EHDS-Article-cited anonymization for secondary-use health data.

A Python CLI that de-identifies FHIR R4 bundles and tabular EHR data for Regulation (EU) 2025/327 (EHDS) Chapter IV secondary-use data permits — and emits a manifest that cites the exact Article and Recital mandating each transformation.

CI PyPI License: MIT


What and why

Regulation (EU) 2025/327, Chapter IV (Art. 64-72), OJ 2025-03-05, establishes the EHDS secondary-use framework. Commission implementing acts specifying technical anonymization standards for HealthData@EU are expected H1-H2 2026. Health data access bodies (HDABs) are already processing permit applications under the existing Article text.

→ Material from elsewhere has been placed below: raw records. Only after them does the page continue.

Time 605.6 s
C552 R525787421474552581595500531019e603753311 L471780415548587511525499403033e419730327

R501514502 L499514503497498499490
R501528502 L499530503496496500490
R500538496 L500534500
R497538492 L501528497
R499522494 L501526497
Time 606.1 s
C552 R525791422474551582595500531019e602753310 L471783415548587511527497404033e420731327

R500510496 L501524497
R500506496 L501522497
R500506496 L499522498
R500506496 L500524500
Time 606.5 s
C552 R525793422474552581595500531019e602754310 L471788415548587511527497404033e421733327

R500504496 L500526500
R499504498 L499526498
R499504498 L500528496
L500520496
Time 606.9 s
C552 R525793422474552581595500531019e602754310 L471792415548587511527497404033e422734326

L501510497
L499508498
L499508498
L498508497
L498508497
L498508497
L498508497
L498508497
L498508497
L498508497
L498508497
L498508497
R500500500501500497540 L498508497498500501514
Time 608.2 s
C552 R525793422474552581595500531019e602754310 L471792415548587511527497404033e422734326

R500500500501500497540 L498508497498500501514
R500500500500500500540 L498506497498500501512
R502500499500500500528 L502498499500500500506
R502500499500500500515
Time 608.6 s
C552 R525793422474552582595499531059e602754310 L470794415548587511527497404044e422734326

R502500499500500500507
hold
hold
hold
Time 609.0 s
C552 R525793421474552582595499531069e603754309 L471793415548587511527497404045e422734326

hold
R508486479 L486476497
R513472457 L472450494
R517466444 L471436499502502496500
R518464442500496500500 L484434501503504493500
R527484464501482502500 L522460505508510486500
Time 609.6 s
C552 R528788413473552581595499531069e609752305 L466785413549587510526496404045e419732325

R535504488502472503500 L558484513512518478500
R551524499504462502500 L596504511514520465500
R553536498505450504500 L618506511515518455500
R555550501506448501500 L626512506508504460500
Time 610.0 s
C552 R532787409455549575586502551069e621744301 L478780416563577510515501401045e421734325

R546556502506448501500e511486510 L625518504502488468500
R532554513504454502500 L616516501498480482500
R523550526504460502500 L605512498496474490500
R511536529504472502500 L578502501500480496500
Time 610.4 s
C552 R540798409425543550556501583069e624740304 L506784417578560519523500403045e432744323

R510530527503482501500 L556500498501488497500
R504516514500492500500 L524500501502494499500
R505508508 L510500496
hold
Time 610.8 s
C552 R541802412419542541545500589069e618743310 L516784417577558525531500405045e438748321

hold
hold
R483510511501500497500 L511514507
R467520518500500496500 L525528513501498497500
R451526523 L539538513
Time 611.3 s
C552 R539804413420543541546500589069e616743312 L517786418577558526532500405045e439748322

Existing open-source tools (synthea, ARX, academic libraries) do not:

  • Emit a per-transformation regulatory citation tied to EHDS Art. 64-72
  • Implement the Art. 72 pseudonymisation key custody chain of evidence
  • Target the HealthData@EU secondary-use submission workflow

ehds-anon-kit fills that gap. Every transformation is traceable to its legal basis.


Install

pip install ehds-anon-kit

With tabular (CSV) support:

pip install "ehds-anon-kit[tabular]"

Quickstart

ehds-anon \
  --fhir-bundle data/bundle.json \
  --profile ehds-secondary-default \
  --key-custody key-custody.yaml \
  --out output/

With tabular data:

ehds-anon \
  --fhir-bundle data/bundle.json \
  --tabular data/patients.csv \
  --profile ehds-secondary-default \
  --key-custody key-custody.yaml \
  --out output/

key-custody.yaml (choose one key source):

# Option 1: environment variable (recommended)
env_var: EHDS_PSEUDO_KEY

# Option 2: HashiCorp Vault
# vault_path: vault://ehds-keys/patient-key

# Option 3: in-process (triggers Art. 72 warning — disclose to HDAB)
# inline_key: "your-secret-key"

Outputs

File Description
bundle_anon.json Anonymized FHIR R4 bundle
tabular_anon.csv k-anonymized EHR table (if --tabular given)
ehds_evidence.json Machine-readable EHDS Art. 64-72 evidence manifest
ehds_evidence.md Human-readable manifest for DPO / HDAB submission
audit.sha256 Tamper-evident hash chain over all inputs + outputs

Anonymization profiles

Profile k-anonymity Date-shift Postal code Target use
ehds-secondary-default k=5 ±90 days 3 chars (NUTS-3) Most EHDS Chapter IV permits
ehds-research-strict k=10 ±180 days 2 chars High-sensitivity / HealthData@EU cross-border

FHIR transformations (with citations)

Resource Field Action Citation
Patient identifier Replace with pseudonym Art. 72; Rec. 66
Patient name Remove Art. 65; Rec. 65
Patient birthDate Truncate to year Art. 65; Rec. 71
Patient address Generalise to 3-char postal Art. 65
Observation effectiveDateTime Date-shift ±90d Rec. 71
Encounter period Date-shift ±90d Rec. 71
Encounter participant.individual Pseudonymise practitioner Art. 65

See docs/ehds-citation-map.md for the full transformation-to-Article mapping.


Art. 72 key custody

Key source Art. 72 disclosure required
hsm://... No — hardware isolation
vault://... No — isolated vault
env:VAR No — operator-managed
inline YES — must disclose to HDAB

The key source and custody chain are recorded in ehds_evidence.json.


Known gaps

These limitations are documented honestly. The tool is an MVP targeting the most common EHDS secondary-use use case.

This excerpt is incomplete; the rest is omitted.